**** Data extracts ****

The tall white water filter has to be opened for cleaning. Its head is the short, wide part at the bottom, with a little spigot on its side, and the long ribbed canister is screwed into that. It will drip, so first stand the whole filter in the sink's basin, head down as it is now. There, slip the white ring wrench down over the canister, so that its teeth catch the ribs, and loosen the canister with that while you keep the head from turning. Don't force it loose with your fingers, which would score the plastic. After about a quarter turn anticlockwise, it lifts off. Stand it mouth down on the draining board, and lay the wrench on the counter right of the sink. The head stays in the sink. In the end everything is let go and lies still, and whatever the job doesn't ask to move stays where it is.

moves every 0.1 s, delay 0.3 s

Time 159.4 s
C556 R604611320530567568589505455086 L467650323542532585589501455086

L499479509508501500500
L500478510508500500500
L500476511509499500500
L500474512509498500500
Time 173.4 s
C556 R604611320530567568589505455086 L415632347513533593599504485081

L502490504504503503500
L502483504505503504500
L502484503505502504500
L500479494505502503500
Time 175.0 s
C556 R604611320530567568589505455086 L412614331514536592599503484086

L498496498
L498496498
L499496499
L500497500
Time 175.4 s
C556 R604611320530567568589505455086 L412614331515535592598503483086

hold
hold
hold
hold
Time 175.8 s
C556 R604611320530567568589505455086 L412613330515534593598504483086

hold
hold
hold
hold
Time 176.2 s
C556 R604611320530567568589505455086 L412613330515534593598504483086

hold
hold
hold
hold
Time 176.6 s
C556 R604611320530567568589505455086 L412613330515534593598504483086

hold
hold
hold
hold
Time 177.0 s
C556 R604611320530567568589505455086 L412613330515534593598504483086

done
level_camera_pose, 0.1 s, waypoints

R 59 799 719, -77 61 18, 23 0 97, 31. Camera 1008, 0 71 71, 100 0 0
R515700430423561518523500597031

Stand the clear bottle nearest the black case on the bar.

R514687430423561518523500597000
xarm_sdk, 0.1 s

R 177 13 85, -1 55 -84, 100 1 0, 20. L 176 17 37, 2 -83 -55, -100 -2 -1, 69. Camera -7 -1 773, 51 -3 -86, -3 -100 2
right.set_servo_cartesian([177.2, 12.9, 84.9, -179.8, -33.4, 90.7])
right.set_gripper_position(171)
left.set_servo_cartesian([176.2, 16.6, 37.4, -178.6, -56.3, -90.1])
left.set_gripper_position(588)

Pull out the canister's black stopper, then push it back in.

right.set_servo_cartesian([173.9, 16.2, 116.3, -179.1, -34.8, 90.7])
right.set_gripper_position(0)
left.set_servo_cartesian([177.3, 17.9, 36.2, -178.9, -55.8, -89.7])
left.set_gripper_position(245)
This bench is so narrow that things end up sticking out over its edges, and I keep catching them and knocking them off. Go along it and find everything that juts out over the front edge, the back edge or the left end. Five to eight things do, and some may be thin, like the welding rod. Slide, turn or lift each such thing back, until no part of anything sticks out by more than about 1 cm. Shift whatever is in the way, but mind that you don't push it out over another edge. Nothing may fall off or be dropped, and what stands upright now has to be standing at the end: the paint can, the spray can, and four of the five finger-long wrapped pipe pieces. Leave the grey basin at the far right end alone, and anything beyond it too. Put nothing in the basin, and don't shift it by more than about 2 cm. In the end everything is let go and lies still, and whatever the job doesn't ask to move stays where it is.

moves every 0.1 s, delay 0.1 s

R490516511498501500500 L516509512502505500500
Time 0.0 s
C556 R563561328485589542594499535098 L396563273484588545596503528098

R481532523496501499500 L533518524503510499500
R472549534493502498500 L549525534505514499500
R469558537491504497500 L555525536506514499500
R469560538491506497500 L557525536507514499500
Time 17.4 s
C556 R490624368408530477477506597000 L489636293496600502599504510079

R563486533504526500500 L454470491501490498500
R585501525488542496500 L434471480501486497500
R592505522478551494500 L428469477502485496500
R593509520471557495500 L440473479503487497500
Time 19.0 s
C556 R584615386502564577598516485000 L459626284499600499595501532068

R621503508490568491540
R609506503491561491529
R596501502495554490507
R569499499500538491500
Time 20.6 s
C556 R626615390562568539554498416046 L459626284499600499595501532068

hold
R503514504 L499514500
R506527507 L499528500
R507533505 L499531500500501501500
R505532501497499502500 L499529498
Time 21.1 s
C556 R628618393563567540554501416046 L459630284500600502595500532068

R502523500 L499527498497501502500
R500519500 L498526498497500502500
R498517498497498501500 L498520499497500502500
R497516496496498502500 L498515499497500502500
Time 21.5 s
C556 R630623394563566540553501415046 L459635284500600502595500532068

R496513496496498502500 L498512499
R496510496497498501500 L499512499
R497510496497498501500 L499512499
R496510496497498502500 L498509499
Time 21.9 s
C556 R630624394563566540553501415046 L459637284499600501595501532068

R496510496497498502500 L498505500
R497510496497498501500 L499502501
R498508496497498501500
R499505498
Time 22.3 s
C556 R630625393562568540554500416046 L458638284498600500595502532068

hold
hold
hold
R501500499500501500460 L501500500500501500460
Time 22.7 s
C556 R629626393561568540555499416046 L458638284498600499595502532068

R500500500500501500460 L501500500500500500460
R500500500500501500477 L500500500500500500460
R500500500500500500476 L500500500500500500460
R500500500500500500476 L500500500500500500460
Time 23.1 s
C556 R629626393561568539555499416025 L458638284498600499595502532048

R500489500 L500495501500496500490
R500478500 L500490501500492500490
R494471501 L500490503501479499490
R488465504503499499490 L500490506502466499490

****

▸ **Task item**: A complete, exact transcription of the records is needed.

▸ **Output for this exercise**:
The tall white water filter has to be opened for cleaning. Its head is the short, wide part at the bottom, with a little spigot on its side, and the long ribbed canister is screwed into that. It will drip, so first stand the whole filter in the sink's basin, head down as it is now. There, slip the white ring wrench down over the canister, so that its teeth catch the ribs, and loosen the canister with that while you keep the head from turning. Don't force it loose with your fingers, which would score the plastic. After about a quarter turn anticlockwise, it lifts off. Stand it mouth down on the draining board, and lay the wrench on the counter right of the sink. The head stays in the sink. In the end everything is let go and lies still, and whatever the job doesn't ask to move stays where it is.

moves every 0.1 s, delay 0.3 s

Time 159.4 s
C556 R604611320530567568589505455086 L467650323542532585589501455086

L499479509508501500500
L500478510508500500500
L500476511509499500500
L500474512509498500500
Time 173.4 s
C556 R604611320530567568589505455086 L415632347513533593599504485081

L502490504504503503500
L502483504505503504500
L502484503505502504500
L500479494505502503500
Time 175.0 s
C556 R604611320530567568589505455086 L412614331514536592599503484086

L498496498
L498496498
L499496499
L500497500
Time 175.4 s
C556 R604611320530567568589505455086 L412614331515535592598503483086

hold
hold
hold
hold
Time 175.8 s
C556 R604611320530567568589505455086 L412613330515534593598504483086

hold
hold
hold
hold
Time 176.2 s
C556 R604611320530567568589505455086 L412613330515534593598504483086

hold
hold
hold
hold
Time 176.6 s
C556 R604611320530567568589505455086 L412613330515534593598504483086

hold
hold
hold
hold
Time 177.0 s
C556 R604611320530567568589505455086 L412613330515534593598504483086

done
level_camera_pose, 0.1 s, waypoints

R 59 799 719, -77 61 18, 23 0 97, 31. Camera 1008, 0 71 71, 100 0 0
R515700430423561518523500597031

Stand the clear bottle nearest the black case on the bar.

R514687430423561518523500597000
xarm_sdk, 0.1 s

R 177 13 85, -1 55 -84, 100 1 0, 20. L 176 17 37, 2 -83 -55, -100 -2 -1, 69. Camera -7 -1 773, 51 -3 -86, -3 -100 2
right.set_servo_cartesian([177.2, 12.9, 84.9, -179.8, -33.4, 90.7])
right.set_gripper_position(171)
left.set_servo_cartesian([176.2, 16.6, 37.4, -178.6, -56.3, -90.1])
left.set_gripper_position(588)

Pull out the canister's black stopper, then push it back in.

right.set_servo_cartesian([173.9, 16.2, 116.3, -179.1, -34.8, 90.7])
right.set_gripper_position(0)
left.set_servo_cartesian([177.3, 17.9, 36.2, -178.9, -55.8, -89.7])
left.set_gripper_position(245)
This bench is so narrow that things end up sticking out over its edges, and I keep catching them and knocking them off. Go along it and find everything that juts out over the front edge, the back edge or the left end. Five to eight things do, and some may be thin, like the welding rod. Slide, turn or lift each such thing back, until no part of anything sticks out by more than about 1 cm. Shift whatever is in the way, but mind that you don't push it out over another edge. Nothing may fall off or be dropped, and what stands upright now has to be standing at the end: the paint can, the spray can, and four of the five finger-long wrapped pipe pieces. Leave the grey basin at the far right end alone, and anything beyond it too. Put nothing in the basin, and don't shift it by more than about 2 cm. In the end everything is let go and lies still, and whatever the job doesn't ask to move stays where it is.

moves every 0.1 s, delay 0.1 s

R490516511498501500500 L516509512502505500500
Time 0.0 s
C556 R563561328485589542594499535098 L396563273484588545596503528098

R481532523496501499500 L533518524503510499500
R472549534493502498500 L549525534505514499500
R469558537491504497500 L555525536506514499500
R469560538491506497500 L557525536507514499500
Time 17.4 s
C556 R490624368408530477477506597000 L489636293496600502599504510079

R563486533504526500500 L454470491501490498500
R585501525488542496500 L434471480501486497500
R592505522478551494500 L428469477502485496500
R593509520471557495500 L440473479503487497500
Time 19.0 s
C556 R584615386502564577598516485000 L459626284499600499595501532068

R621503508490568491540
R609506503491561491529
R596501502495554490507
R569499499500538491500
Time 20.6 s
C556 R626615390562568539554498416046 L459626284499600499595501532068

hold
R503514504 L499514500
R506527507 L499528500
R507533505 L499531500500501501500
R505532501497499502500 L499529498
Time 21.1 s
C556 R628618393563567540554501416046 L459630284500600502595500532068

R502523500 L499527498497501502500
R500519500 L498526498497500502500
R498517498497498501500 L498520499497500502500
R497516496496498502500 L498515499497500502500
Time 21.5 s
C556 R630623394563566540553501415046 L459635284500600502595500532068

R496513496496498502500 L498512499
R496510496497498501500 L499512499
R497510496497498501500 L499512499
R496510496497498502500 L498509499
Time 21.9 s
C556 R630624394563566540553501415046 L459637284499600501595501532068

R496510496497498502500 L498505500
R497510496497498501500 L499502501
R498508496497498501500
R499505498
Time 22.3 s
C556 R630625393562568540554500416046 L458638284498600500595502532068

hold
hold
hold
R501500499500501500460 L501500500500501500460
Time 22.7 s
C556 R629626393561568540555499416046 L458638284498600499595502532068

R500500500500501500460 L501500500500500500460
R500500500500501500477 L500500500500500500460
R500500500500500500476 L500500500500500500460
R500500500500500500476 L500500500500500500460
Time 23.1 s
C556 R629626393561568539555499416025 L458638284498600499595502532048

R500489500 L500495501500496500490
R500478500 L500490501500492500490
R494471501 L500490503501479499490
R488465504503499499490 L500490506502466499490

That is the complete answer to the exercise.